Столы занимали левую половину обсерватории. В правой преобладали карты, схемы и диаграммы, тщательно прописанные на больших листах пергамента, натянутых на рамы черного дерева. Между рамами, обсуждая чертежи, расхаживала группа мужчин и женщин. Здесь присутствовала большая часть чародейского сообщества Двойных городов, от седовласых мастеров до пылких юных подмастерьев. Никто из изучающих тайное искусство, как в Западном Пределе, так и в Восточном Доле, никогда не пропускал сеансов предсказания, не будь на то особых причин. Но здесь присутствовали не только заклинатели. Махьяр видел и жрецов Зигмара в белых одеяниях, резко контрастирующих с пестрыми хламидами магов. Жрецы призывали, направляли и поддерживали благосклонность Зигмара в ходе гадания. Это были самые мирные аспекты их присутствия здесь. Магия, даже самая благотворная, — капризная прислужница. Порой силы, пробужденные колдунами, выходили из-под контроля, разрушая тела и души вовлеченных в действо. И хотя маяк был защищен бесчисленными чарами и тайными барьерами, всегда существовала угроза того, что какое-нибудь заклятье выйдет из-под контроля — или откуда-нибудь появится демон. В таком случае задача жрецов сводилась к устранению причин и последствий, чтобы наколдованное в башне не спустилось в города.
— Я уж думал, что ты не вернешься, брат.
Слова эти произнес высокий тощий мужчина с сонным лицом. На шее его висел на цепи позолоченный молот, этот же символ был выжжен на коже головы, лишенной волос. Одеяние его было скроено в том же стиле, что и у прелатов Зигмара, но если рясы жрецов были белыми, его наряд бил в глаза яркой синевой. В руках мужчина сжимал посох, увенчанный золоченой фигуркой в виде двухвостой кометы Зигмара.

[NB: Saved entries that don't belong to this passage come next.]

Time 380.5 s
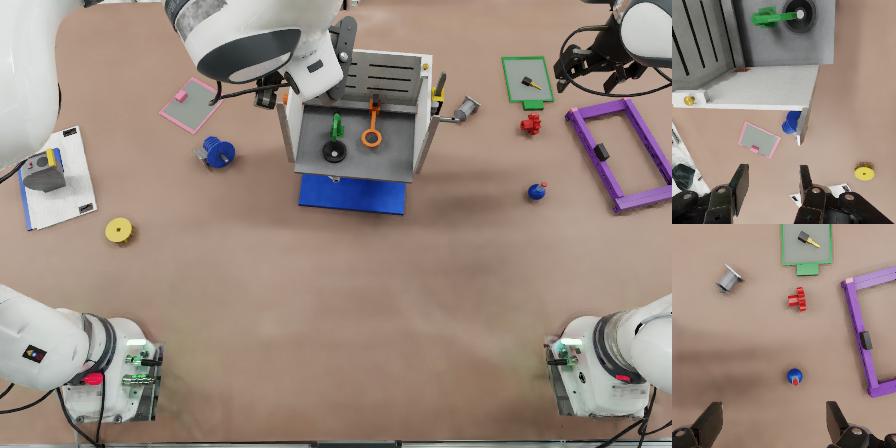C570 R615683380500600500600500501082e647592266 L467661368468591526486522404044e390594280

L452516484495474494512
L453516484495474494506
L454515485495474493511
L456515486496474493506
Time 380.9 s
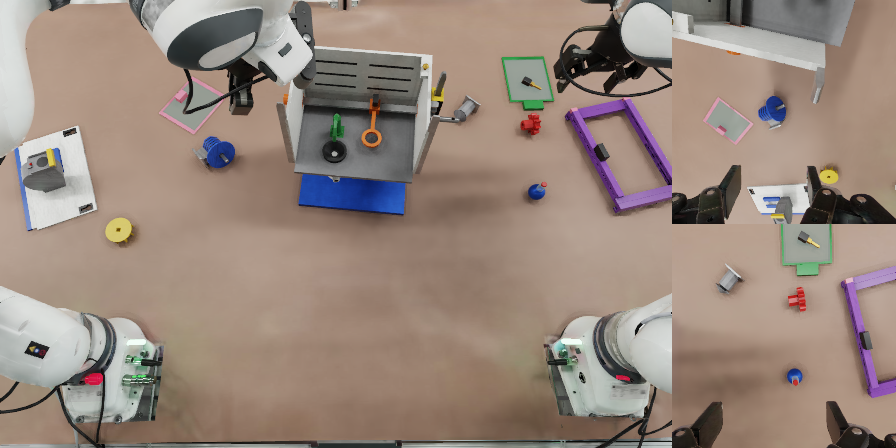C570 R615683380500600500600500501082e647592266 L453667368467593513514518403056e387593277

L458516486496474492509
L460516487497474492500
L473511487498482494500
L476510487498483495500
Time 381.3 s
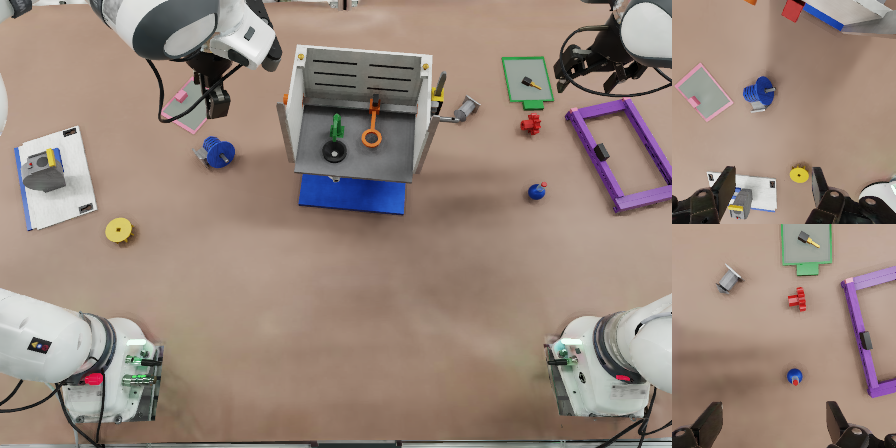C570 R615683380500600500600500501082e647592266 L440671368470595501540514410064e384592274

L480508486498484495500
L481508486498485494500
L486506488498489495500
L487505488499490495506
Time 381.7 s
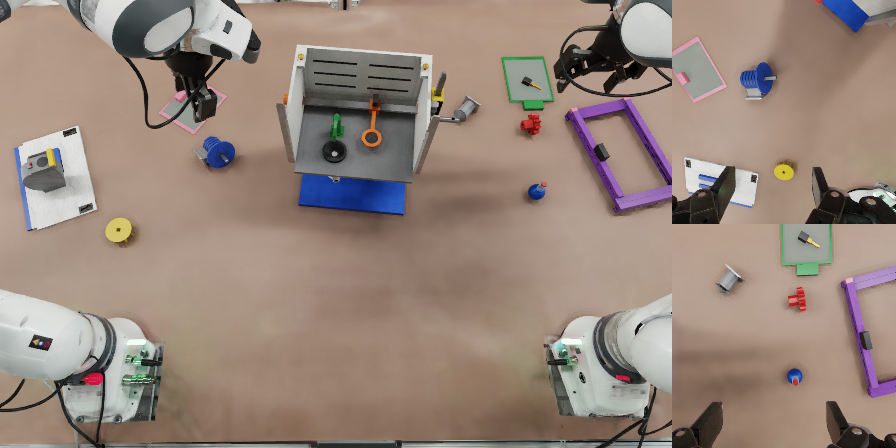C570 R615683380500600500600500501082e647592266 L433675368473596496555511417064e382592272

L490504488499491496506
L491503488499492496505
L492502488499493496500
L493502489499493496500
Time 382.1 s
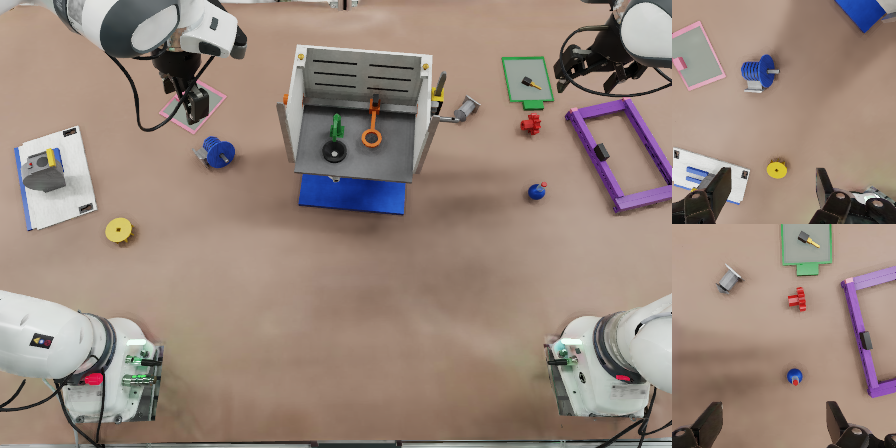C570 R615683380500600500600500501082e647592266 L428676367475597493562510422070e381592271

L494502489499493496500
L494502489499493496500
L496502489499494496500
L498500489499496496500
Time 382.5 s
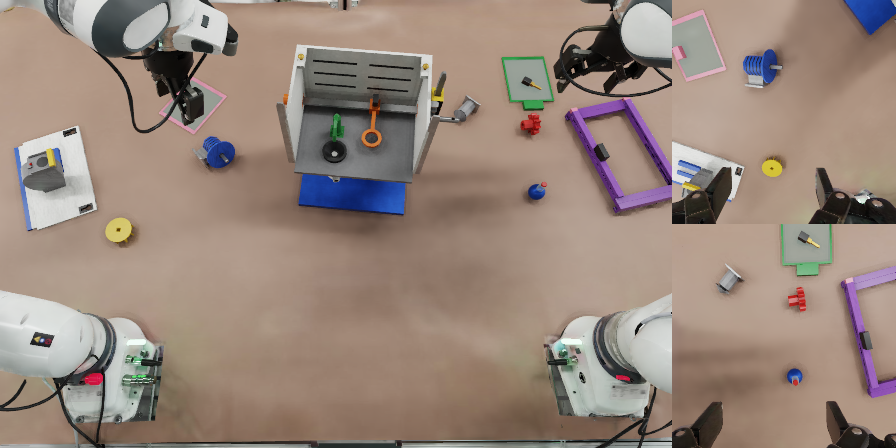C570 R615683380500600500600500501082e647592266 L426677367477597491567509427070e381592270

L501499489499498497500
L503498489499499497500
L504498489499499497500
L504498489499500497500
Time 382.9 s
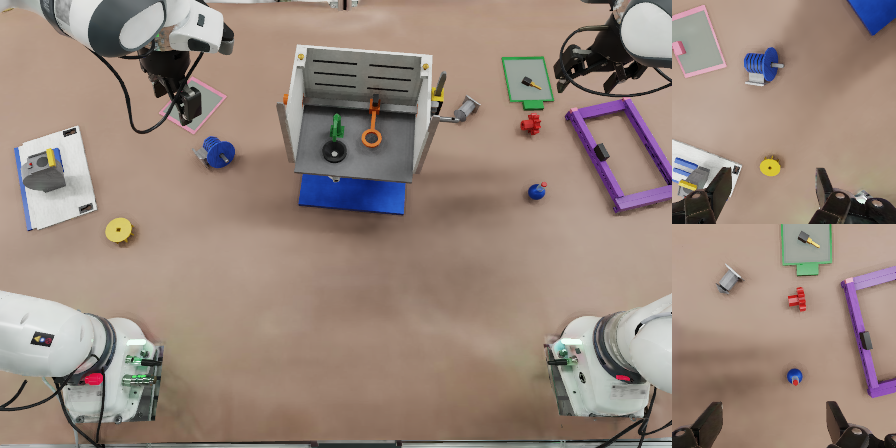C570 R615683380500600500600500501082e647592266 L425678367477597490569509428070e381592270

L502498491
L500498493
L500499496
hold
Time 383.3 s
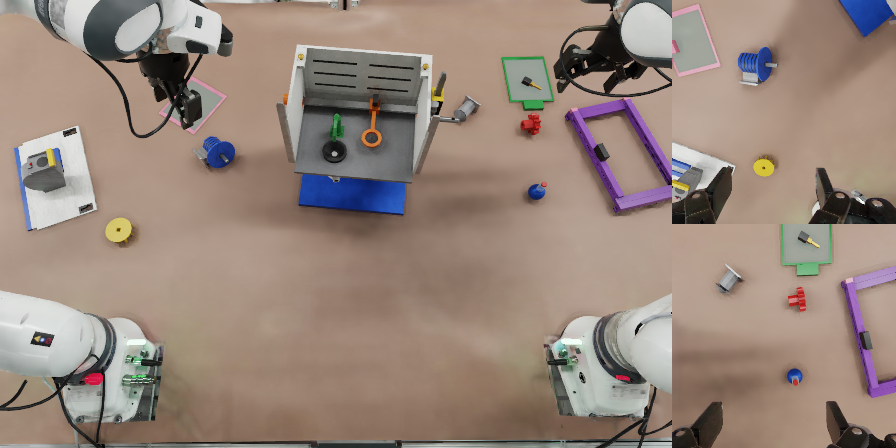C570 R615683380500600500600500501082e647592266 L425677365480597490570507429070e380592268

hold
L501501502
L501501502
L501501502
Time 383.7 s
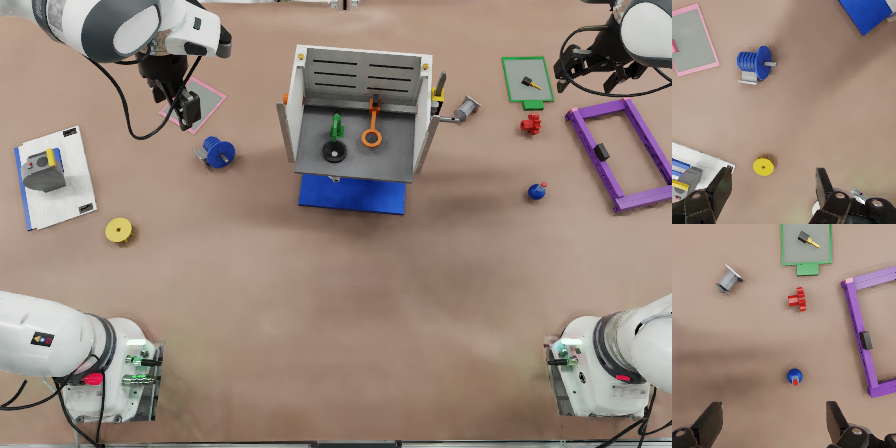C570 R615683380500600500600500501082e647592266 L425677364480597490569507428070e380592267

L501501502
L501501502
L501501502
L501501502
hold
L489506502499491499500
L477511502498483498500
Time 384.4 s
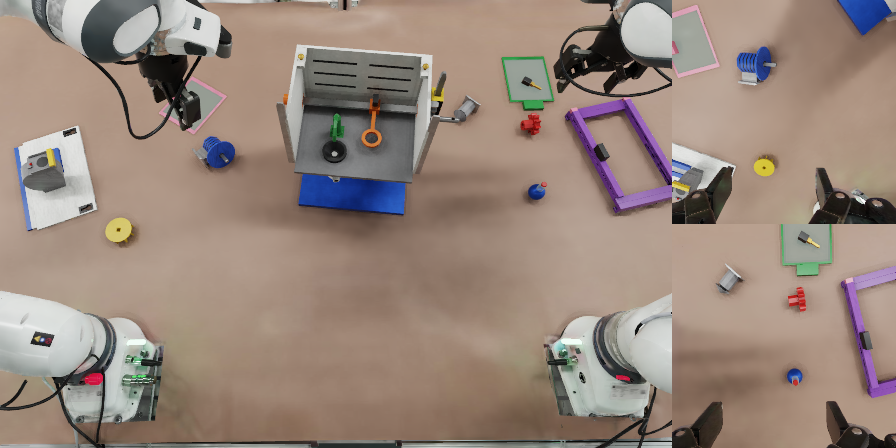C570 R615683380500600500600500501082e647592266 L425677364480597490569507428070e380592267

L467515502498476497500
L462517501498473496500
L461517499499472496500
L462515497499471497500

— Рад видеть тебя, Байрам.
Махьяр почувствовал себя дураком в тот же миг, как фраза слетела с его губ. Мужчина в синем был авгуром, прорицателем, святым человеком, отказавшимся от телесного зрения, чтобы полностью сосредоточиться на духовном, а не физическом мире. Глаза его были белы и безжизненны, как сваренное вкрутую яйцо.
— Как ты понимаешь, не могу ответить тем же. — Байрам хихикнул, ощутив неловкость Махьяра. В этом смешке не было злости — скорее заверение в том, что промах жреца его не обидел. Несмотря на слепоту, прорицатель прекрасно считывал эмоции окружающих. Эту способность проникать в суть встречающихся ему людей Байрам называл своим вторым зрением. Он мог точно оценить состояние здоровья всех, кто просто оказался с ним в одном помещении, и не существовало на свете лжеца, способного ввести его в заблуждение хотя бы на долю секунды.
— Признаюсь, я удивился, встретив тебя здесь, — сказал Махьяр, аккуратно сопровождая Байрама по обсерватории. Конечно, авгур ощущал присутствие рядом живых людей, но столы и пюпитры такой привилегией не обладали. — Обычно ты игнорируешь подобные сеансы предсказаний.